Optimizing Genetic Algorithm Parameters for Atmospheric Carbon Monoxide Modeling

Presented by:
Meera Duggal & William Daniels (Colorado School of Mines)

The primary source of atmospheric carbon monoxide (CO) in the Southern Hemisphere is large burn events. This makes a useful proxy for fires since CO is continuously measured by satellites. Fires, in turn, are influenced by the state of the atmosphere and oceans, which is captured in so-called climate indices. Therefore, predictive CO models can help countries prepare for unusually extreme fire seasons. We have developed a customized multiple linear regression model using climate indices and created the R package regClimateChem to perform variable selection for this atmospheric CO application. This package offers three different variable selection techniques: stepwise regression, a genetic algorithm, and an exhaustive search. The exhaustive search always finds the best possible model but is computationally expensive. Stepwise selection runs quickly and is scalable but often fails to find the best model. We implemented the genetic algorithm as a potential compromise between computational expense and model accuracy. The genetic algorithm is a stochastic variable selection technique and has many parameters that control the execution and stopping condition of the algorithm. Here we present an optimization study for these parameters, with the goal of reducing genetic algorithm runtime while preserving model accuracy.

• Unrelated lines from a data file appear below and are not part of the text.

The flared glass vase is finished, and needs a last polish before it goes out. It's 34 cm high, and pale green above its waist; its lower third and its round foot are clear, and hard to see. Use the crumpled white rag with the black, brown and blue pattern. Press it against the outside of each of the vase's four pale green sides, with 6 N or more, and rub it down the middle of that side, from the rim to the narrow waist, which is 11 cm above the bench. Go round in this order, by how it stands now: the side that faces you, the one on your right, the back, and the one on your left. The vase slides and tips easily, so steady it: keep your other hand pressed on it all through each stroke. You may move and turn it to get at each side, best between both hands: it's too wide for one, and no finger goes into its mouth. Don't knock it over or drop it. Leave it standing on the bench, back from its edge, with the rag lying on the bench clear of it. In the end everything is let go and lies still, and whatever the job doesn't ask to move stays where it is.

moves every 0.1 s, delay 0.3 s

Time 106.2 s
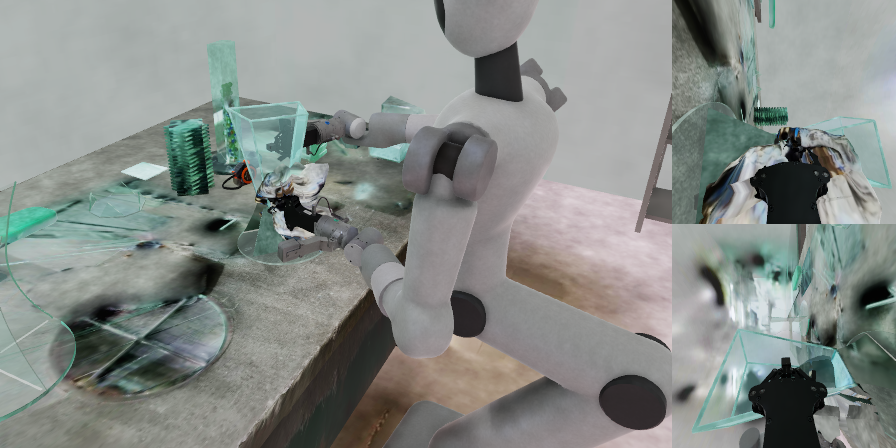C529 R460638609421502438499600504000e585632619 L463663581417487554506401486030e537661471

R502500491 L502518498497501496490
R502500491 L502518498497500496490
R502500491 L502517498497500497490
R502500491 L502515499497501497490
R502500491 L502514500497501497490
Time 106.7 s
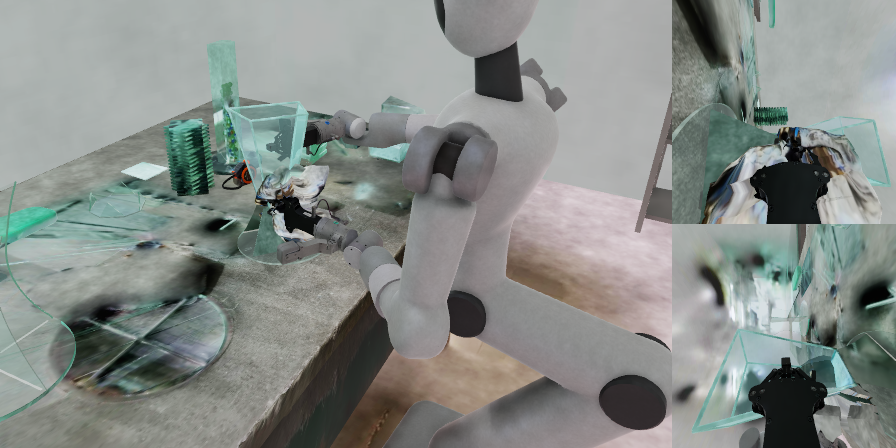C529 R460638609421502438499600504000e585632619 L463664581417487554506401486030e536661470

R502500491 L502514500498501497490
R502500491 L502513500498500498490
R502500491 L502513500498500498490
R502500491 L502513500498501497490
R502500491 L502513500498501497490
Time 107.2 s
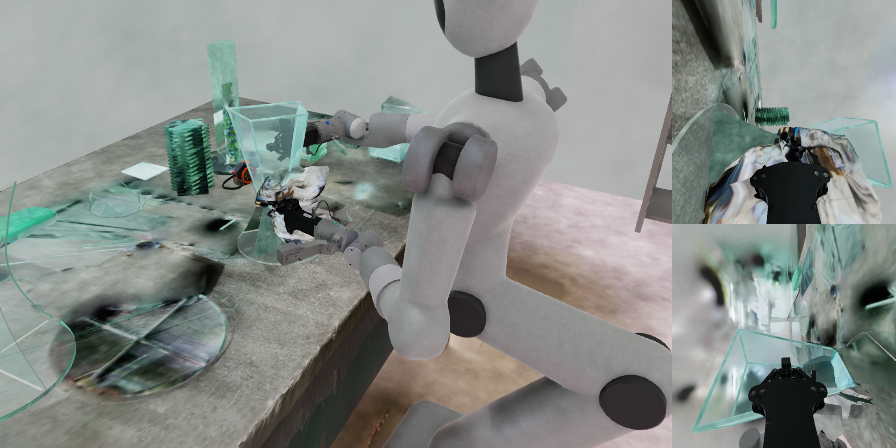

Beginning with four covariate models, we identified the optimal genetic algorithm configuration by varying five different parameter values individually. These optimal parameter values result in an 11.8% decrease in runtime saving with only a 0.3% decrease in model accuracy over the default values. We perform a similar study on five covariate models to see if our optimization results scale with the number of covariates. For the five covariate models, we vary each parameter individually and all pairwise combinations concurrently. This study is currently being conducted on the high-performance computing system at the National Center for Atmospheric Research. We present results from both studies and discuss our overall findings.